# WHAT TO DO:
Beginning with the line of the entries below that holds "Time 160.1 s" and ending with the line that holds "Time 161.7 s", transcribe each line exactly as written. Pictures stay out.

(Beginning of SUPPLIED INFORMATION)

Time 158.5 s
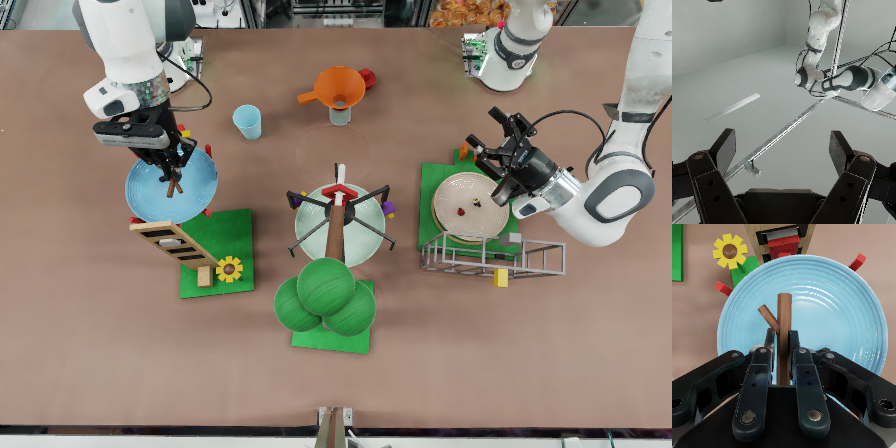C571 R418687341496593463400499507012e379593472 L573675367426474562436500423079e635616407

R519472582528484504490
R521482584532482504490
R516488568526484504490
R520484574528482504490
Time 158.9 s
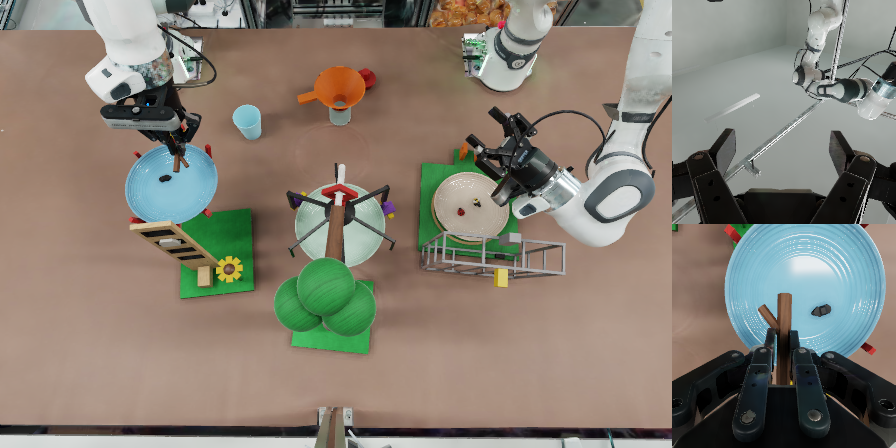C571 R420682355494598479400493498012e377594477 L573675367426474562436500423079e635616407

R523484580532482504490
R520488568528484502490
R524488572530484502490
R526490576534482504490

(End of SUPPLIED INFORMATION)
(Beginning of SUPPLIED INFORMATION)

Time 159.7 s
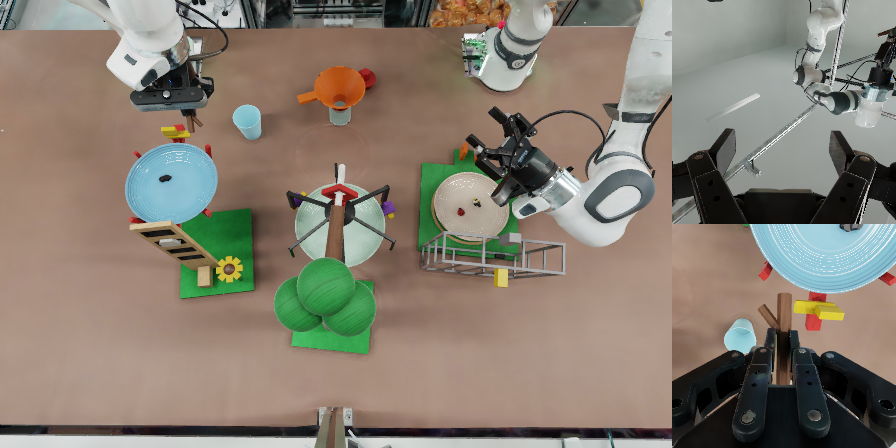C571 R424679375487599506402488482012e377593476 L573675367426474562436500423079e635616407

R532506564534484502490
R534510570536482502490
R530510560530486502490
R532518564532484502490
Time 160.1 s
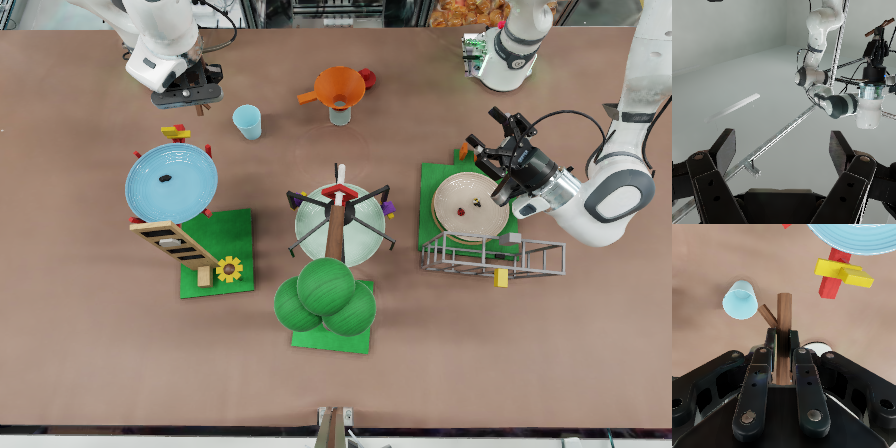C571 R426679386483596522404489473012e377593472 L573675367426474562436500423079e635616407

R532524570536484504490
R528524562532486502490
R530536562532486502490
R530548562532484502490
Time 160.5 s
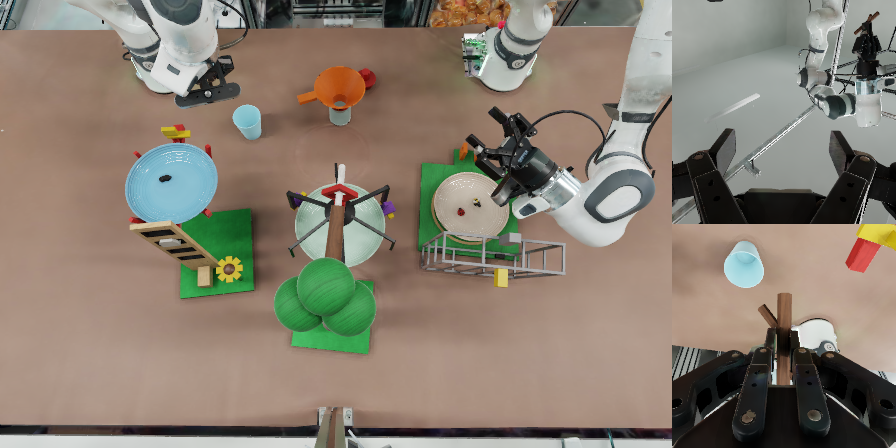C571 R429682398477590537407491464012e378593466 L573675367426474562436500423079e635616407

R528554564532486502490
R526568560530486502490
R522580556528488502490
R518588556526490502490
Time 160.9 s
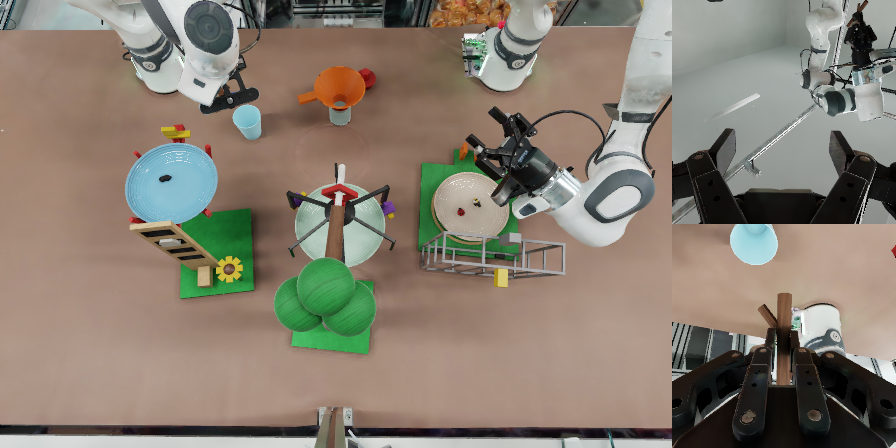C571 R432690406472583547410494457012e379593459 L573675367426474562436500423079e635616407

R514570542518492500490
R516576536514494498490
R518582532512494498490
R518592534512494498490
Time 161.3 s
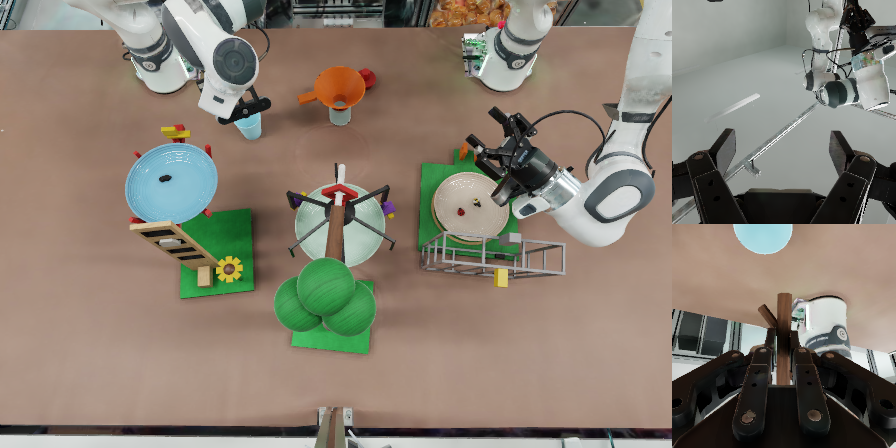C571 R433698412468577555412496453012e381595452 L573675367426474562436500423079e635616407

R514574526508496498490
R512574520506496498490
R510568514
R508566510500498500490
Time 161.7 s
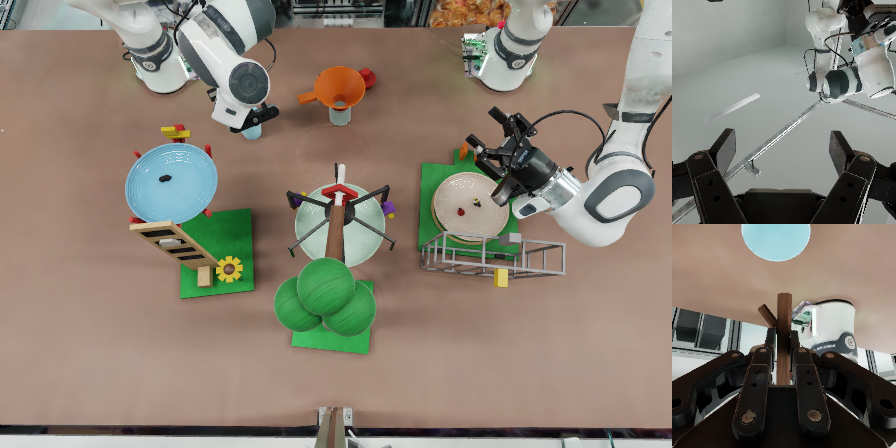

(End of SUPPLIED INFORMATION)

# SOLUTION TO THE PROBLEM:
Time 160.1 s
C571 R426679386483596522404489473012e377593472 L573675367426474562436500423079e635616407

R532524570536484504490
R528524562532486502490
R530536562532486502490
R530548562532484502490
Time 160.5 s
C571 R429682398477590537407491464012e378593466 L573675367426474562436500423079e635616407

R528554564532486502490
R526568560530486502490
R522580556528488502490
R518588556526490502490
Time 160.9 s
C571 R432690406472583547410494457012e379593459 L573675367426474562436500423079e635616407

R514570542518492500490
R516576536514494498490
R518582532512494498490
R518592534512494498490
Time 161.3 s
C571 R433698412468577555412496453012e381595452 L573675367426474562436500423079e635616407

R514574526508496498490
R512574520506496498490
R510568514
R508566510500498500490
Time 161.7 s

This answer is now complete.